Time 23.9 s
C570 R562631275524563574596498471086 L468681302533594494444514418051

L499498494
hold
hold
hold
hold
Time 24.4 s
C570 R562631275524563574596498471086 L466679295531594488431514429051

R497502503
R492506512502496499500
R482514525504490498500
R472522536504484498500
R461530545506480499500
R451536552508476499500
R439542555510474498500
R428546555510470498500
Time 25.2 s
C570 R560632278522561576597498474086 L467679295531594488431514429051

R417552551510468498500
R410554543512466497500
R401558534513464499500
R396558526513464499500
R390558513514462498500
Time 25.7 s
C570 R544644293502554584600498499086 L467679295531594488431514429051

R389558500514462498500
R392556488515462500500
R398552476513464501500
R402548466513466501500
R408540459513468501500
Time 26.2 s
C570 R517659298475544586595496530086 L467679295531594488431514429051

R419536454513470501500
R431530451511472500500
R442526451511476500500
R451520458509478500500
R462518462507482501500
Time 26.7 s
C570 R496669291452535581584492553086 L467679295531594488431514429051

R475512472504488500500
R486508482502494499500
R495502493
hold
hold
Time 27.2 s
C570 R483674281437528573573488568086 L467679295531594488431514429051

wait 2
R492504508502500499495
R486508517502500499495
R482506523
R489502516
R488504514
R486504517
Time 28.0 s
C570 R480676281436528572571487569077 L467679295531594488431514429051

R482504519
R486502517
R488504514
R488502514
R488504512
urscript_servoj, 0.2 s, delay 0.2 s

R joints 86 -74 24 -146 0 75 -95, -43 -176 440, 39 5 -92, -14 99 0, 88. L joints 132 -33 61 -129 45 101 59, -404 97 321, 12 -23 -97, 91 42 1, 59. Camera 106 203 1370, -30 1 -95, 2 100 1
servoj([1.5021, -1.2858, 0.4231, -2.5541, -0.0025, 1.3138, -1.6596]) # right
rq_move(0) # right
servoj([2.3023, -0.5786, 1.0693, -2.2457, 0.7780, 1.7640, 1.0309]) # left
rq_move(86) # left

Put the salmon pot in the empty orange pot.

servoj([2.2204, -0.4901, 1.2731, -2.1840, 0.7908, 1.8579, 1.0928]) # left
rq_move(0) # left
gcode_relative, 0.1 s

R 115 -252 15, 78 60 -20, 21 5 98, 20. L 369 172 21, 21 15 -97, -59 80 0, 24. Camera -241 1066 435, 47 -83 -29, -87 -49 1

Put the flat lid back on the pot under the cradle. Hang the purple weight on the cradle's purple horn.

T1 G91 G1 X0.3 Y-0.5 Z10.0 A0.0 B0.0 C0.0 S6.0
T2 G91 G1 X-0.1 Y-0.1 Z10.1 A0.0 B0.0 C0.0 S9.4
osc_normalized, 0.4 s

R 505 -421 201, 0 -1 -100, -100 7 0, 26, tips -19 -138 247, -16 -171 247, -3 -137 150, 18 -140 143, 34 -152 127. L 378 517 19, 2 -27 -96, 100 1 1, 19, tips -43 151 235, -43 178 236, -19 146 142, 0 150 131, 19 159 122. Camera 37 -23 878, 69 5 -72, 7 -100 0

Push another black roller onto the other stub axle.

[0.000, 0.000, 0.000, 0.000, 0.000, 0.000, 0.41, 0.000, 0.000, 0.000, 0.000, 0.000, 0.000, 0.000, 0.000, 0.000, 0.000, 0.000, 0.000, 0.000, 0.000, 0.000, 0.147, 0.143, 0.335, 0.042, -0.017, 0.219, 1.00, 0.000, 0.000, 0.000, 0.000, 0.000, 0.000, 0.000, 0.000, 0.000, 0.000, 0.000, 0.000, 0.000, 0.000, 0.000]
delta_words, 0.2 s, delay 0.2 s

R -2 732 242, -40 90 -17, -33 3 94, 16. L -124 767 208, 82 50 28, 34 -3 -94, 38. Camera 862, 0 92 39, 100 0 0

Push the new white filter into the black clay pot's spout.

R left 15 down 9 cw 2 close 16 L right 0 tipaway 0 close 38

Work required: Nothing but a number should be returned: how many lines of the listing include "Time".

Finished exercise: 8